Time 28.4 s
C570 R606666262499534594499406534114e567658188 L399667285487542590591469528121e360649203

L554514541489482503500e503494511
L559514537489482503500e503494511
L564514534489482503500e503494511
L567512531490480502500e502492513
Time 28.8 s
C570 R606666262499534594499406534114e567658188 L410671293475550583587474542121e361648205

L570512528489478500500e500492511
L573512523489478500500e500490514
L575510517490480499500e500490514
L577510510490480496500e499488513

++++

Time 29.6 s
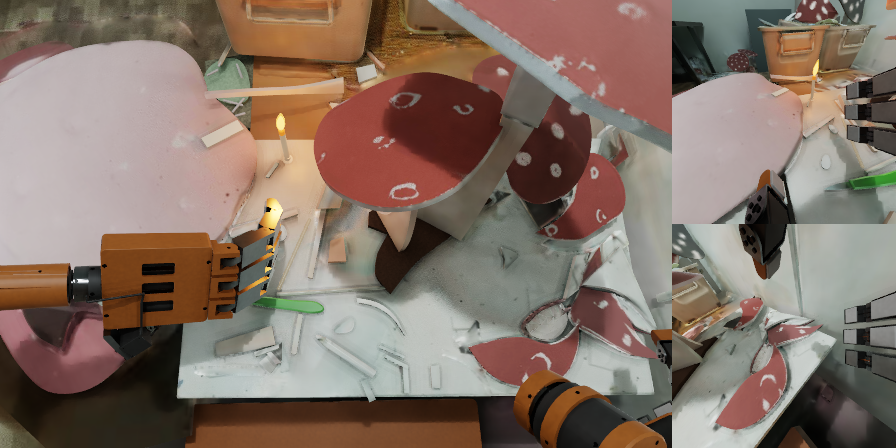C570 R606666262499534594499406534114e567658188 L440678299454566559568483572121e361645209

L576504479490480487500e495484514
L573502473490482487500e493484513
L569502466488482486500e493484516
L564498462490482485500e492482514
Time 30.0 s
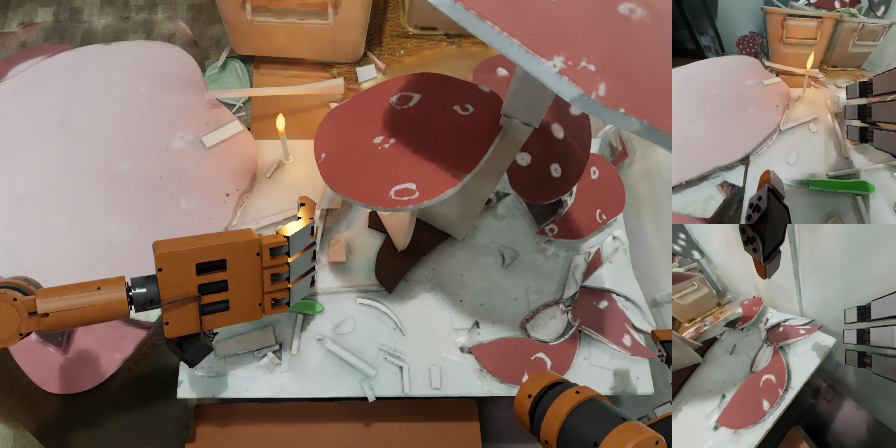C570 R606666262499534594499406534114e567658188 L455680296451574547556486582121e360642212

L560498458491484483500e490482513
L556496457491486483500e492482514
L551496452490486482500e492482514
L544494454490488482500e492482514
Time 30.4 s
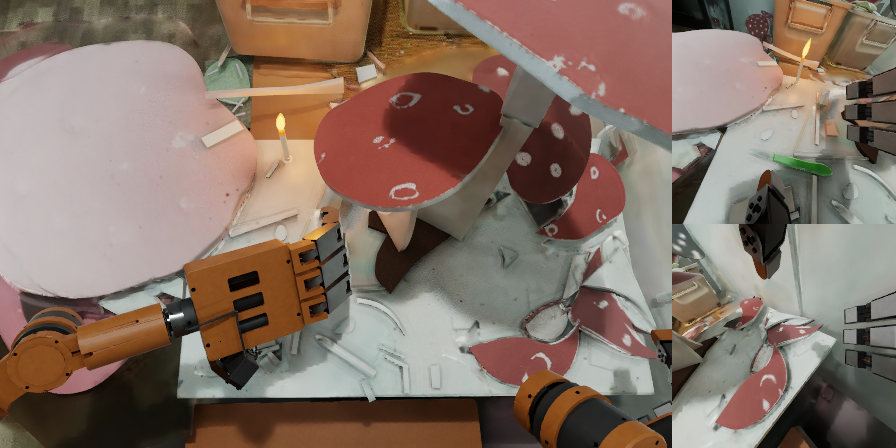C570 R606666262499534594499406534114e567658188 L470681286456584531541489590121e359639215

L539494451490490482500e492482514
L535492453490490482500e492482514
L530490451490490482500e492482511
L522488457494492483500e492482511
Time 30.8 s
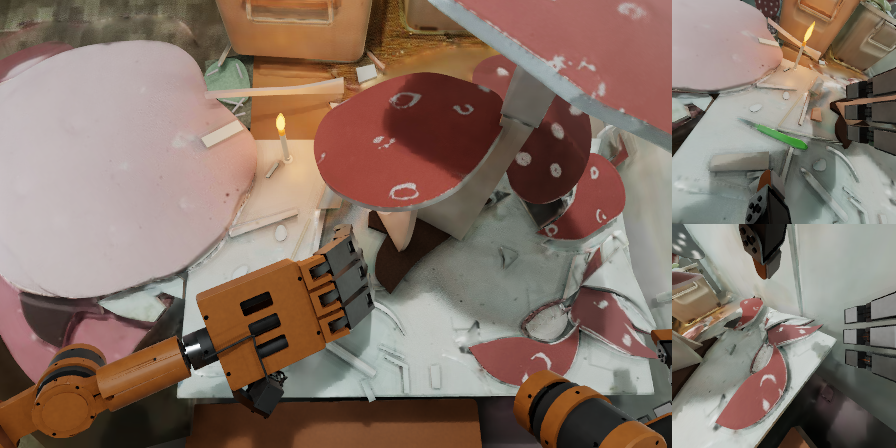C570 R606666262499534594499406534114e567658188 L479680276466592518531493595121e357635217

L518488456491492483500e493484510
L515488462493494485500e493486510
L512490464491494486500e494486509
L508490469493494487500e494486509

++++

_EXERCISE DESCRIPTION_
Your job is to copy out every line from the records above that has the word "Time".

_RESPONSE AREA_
Time 28.4 s
Time 28.8 s
Time 29.6 s
Time 30.0 s
Time 30.4 s
Time 30.8 s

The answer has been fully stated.